SÃO PAULO - O Governo de Goiás limitou em 70% a exportação da produção de soja e milho do estado. A medida visa beneficiar a agroindústria local, que vem sofrendo com a escassez dos grãos e com o alto custo de produção. Publicada no Diário Oficial da última terça-feira (7), a decisão revoga os efeitos do decreto nº 8.548/16 suspenso no início do ano e, portanto, volta a cobrar o Imposto sobre Circulação de Mercadorias e Serviços (ICMS) das exportações excedentes.

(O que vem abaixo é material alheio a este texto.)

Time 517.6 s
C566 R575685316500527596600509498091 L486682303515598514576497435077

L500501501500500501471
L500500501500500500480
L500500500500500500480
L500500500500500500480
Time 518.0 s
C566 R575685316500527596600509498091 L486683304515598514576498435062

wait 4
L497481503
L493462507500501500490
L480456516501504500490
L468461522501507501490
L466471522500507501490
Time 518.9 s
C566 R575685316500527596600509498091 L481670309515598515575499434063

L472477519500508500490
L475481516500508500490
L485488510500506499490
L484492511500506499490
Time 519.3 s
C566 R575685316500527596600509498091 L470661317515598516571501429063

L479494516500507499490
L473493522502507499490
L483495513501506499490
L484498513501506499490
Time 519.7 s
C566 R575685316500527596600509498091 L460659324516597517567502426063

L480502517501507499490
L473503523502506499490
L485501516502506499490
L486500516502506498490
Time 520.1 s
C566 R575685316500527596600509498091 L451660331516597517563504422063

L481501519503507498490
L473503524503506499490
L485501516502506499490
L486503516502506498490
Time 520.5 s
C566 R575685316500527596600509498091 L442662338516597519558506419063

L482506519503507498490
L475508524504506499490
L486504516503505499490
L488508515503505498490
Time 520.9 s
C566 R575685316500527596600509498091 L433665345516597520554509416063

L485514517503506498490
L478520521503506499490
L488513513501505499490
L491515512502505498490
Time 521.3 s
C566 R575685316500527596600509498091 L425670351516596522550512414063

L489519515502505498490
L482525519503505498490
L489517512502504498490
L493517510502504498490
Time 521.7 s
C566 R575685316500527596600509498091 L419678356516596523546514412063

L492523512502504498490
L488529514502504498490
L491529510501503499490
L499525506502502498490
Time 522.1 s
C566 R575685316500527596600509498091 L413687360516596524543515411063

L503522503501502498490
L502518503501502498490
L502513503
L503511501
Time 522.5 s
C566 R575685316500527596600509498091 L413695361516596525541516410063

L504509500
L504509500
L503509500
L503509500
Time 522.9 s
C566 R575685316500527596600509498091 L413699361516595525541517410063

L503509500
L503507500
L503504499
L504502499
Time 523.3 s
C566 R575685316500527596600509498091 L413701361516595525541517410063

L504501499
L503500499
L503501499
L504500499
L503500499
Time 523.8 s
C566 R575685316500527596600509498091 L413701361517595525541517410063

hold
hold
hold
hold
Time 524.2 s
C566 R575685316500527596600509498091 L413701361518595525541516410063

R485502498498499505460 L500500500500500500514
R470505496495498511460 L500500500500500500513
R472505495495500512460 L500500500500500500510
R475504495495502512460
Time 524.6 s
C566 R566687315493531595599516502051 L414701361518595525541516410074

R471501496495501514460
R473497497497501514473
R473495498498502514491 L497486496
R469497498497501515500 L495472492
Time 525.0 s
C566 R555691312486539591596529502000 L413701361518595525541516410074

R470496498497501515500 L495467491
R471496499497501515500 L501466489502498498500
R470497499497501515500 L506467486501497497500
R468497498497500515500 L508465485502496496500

Por meio de carta aberta, a Associação dos Produtores de Soja e Milho de Goiás (Aprosoja-GO) condenou a retomada do decreto e diz que a restrição das exportações cria uma reserva de mercado e achata os preços dos produtos agrícolas, que estão escassos por conta da seca. O documento, reitera, ainda, que a decisão vai causar conflitos entre a classe produtora e a indústria local.

Segundo o presidente da Aprosoja-GO, Bartolomeu Braz Pereira, o setor produtivo não foi consultado antes da decisão final. Por isso, a entidade pretende mobilizar as lideranças políticas do setor para ainda tentar revogar o decreto do governador de Goiás, Marconi Perillo.

A Secretaria da Fazenda de Goiás esclarece que não se trata de taxar as exportações de soja e milho do estado, apenas limitar as remessas externas dos dois grãos, através de cotas. Assim, cerca de 30% da produção se manterá no estado atendendo às agroindústrias locais. O ICMS, que já é cobrado sobre o grão que circula no mercado doméstico, só vai incidir sobre as exportações que excederem a cota estabelecida.